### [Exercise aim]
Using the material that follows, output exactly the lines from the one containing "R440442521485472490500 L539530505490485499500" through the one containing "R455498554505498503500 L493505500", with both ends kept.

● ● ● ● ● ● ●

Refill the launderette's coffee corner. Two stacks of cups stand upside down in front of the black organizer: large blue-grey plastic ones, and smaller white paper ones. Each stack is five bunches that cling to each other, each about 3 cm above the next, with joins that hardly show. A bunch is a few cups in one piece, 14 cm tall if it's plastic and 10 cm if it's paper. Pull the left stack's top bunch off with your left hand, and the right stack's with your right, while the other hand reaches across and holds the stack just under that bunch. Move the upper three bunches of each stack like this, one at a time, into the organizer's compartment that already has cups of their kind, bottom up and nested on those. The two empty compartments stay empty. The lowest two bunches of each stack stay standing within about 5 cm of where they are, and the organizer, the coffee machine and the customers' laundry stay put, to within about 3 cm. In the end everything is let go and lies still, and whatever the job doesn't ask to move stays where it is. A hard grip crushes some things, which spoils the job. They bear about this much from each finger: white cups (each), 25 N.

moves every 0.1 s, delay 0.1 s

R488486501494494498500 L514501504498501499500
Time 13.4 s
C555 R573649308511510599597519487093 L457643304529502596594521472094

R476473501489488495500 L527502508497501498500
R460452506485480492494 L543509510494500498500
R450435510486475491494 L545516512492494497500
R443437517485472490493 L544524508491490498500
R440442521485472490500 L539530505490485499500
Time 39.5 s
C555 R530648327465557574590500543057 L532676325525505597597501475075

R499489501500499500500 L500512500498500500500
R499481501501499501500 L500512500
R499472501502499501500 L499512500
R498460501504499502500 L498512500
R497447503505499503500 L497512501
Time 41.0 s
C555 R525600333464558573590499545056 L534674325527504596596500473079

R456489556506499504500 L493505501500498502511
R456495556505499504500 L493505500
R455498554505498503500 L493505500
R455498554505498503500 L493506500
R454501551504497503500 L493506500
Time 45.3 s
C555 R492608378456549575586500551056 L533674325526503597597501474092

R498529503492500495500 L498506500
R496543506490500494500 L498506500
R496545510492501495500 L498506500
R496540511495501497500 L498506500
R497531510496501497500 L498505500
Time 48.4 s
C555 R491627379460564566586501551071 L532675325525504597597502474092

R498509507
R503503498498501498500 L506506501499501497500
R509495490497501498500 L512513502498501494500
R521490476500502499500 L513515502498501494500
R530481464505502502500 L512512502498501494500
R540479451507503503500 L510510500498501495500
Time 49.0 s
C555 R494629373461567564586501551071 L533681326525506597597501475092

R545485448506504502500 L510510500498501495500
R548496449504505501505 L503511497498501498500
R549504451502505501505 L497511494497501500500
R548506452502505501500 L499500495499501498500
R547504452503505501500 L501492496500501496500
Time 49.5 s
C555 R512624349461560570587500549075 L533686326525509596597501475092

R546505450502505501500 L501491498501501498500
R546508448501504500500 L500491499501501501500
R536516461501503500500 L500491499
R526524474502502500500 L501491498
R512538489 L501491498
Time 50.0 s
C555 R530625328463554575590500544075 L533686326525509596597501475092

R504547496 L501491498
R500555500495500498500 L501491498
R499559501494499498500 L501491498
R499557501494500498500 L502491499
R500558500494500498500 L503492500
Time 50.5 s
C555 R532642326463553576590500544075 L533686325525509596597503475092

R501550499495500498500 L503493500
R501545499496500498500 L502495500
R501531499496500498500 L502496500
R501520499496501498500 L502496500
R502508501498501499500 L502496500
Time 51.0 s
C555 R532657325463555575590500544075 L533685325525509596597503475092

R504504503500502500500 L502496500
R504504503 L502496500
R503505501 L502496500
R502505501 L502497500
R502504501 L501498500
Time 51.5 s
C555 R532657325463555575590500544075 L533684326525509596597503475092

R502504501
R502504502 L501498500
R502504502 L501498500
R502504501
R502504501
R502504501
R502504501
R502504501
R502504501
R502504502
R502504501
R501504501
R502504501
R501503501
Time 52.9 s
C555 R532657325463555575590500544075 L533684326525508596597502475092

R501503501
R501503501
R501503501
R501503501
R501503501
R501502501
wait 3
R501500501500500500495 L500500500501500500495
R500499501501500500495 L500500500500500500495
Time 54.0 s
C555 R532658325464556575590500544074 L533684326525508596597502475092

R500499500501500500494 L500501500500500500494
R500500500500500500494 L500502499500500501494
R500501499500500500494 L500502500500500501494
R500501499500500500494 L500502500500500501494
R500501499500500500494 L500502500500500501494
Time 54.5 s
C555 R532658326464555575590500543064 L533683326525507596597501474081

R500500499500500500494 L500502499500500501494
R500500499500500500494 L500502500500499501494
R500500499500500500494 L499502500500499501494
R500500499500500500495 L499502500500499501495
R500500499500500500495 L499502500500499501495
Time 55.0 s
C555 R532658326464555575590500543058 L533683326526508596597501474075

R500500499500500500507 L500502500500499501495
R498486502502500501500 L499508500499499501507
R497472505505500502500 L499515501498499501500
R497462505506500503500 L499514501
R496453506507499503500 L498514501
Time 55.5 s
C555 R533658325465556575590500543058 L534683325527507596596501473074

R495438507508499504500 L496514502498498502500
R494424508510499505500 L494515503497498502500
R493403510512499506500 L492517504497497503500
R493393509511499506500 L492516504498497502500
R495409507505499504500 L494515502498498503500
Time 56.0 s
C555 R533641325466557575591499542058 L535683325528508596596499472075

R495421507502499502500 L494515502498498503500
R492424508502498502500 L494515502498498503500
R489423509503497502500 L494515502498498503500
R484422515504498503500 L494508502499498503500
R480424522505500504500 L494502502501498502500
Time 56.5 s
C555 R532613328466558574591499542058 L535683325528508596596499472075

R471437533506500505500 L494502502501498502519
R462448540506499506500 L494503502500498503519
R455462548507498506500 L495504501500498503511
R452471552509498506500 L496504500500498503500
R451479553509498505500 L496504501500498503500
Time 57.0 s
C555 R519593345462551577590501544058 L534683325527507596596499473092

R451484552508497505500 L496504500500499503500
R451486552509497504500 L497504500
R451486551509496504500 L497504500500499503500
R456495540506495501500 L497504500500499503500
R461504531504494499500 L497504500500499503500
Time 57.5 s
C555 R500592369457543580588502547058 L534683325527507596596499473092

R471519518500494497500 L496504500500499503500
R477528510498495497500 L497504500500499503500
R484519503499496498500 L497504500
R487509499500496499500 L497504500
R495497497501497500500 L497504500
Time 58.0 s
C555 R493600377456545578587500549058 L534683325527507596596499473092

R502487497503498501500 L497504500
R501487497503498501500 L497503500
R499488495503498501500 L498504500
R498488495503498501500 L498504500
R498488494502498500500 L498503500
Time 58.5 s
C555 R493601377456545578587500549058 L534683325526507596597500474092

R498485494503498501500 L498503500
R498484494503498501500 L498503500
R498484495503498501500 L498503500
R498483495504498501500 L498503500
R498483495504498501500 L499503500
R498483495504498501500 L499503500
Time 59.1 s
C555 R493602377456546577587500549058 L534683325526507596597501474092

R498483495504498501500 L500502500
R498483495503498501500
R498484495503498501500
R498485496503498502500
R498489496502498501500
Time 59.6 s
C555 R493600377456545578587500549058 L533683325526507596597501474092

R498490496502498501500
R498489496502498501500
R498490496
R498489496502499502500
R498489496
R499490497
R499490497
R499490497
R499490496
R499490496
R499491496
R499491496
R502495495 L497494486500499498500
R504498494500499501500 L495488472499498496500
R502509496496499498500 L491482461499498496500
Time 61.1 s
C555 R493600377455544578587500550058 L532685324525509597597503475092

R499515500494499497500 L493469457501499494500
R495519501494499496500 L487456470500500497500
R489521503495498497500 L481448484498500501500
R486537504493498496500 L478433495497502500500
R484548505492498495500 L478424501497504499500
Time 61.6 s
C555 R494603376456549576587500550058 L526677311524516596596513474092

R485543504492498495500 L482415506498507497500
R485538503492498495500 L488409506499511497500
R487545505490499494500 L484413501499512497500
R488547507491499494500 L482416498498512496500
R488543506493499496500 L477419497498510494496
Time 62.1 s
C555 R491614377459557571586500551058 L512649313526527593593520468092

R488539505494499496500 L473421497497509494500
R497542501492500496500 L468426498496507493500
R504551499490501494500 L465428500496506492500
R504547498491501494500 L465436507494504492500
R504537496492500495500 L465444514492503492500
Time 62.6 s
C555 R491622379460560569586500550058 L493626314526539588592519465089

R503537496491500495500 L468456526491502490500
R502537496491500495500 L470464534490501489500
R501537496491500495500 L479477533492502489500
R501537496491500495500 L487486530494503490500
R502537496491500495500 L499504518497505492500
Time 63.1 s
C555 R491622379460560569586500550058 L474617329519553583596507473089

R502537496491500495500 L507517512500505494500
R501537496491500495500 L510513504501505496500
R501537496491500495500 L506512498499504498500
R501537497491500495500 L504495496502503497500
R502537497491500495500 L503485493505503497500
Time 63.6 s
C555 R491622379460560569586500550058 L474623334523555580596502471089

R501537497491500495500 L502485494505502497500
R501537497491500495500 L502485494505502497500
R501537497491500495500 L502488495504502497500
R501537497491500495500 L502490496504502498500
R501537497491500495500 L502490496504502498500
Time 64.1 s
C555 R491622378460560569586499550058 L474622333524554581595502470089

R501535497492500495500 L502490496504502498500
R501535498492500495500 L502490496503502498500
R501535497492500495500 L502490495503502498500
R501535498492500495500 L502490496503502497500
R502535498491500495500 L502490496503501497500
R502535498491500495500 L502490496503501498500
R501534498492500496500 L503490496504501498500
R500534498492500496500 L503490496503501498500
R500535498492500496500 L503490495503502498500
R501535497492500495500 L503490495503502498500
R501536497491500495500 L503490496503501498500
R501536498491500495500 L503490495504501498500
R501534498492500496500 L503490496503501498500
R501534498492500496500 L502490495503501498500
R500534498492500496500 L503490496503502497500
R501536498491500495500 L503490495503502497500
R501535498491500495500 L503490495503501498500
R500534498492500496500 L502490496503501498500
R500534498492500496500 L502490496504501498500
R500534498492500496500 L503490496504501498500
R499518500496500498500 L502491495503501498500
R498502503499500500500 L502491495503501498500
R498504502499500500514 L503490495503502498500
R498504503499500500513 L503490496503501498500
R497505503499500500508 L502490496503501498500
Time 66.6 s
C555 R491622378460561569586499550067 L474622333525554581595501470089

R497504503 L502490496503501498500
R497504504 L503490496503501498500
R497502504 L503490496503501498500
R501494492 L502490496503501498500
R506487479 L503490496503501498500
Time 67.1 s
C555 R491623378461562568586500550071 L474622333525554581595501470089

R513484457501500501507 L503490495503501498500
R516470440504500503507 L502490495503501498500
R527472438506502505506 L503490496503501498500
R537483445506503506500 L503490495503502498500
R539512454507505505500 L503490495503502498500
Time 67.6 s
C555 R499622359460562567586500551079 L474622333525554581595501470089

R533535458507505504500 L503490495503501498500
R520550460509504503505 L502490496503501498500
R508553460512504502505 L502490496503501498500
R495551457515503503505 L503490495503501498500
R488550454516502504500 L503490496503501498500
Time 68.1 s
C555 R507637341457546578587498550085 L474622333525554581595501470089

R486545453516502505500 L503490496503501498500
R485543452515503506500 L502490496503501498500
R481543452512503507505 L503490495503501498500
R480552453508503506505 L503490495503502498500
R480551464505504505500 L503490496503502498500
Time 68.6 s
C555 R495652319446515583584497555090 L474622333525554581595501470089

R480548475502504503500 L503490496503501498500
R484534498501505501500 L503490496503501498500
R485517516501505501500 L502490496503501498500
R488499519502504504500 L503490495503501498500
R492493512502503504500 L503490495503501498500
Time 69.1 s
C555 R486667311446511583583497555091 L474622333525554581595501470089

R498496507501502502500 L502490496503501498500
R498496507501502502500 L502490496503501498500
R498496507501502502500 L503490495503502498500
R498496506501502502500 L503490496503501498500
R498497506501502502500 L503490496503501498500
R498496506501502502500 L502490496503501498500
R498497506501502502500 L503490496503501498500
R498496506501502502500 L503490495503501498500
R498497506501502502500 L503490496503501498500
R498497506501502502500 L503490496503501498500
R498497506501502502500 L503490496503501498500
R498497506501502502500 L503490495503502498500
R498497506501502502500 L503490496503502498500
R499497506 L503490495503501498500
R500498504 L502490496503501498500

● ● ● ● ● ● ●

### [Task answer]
R440442521485472490500 L539530505490485499500
Time 39.5 s
C555 R530648327465557574590500543057 L532676325525505597597501475075

R499489501500499500500 L500512500498500500500
R499481501501499501500 L500512500
R499472501502499501500 L499512500
R498460501504499502500 L498512500
R497447503505499503500 L497512501
Time 41.0 s
C555 R525600333464558573590499545056 L534674325527504596596500473079

R456489556506499504500 L493505501500498502511
R456495556505499504500 L493505500
R455498554505498503500 L493505500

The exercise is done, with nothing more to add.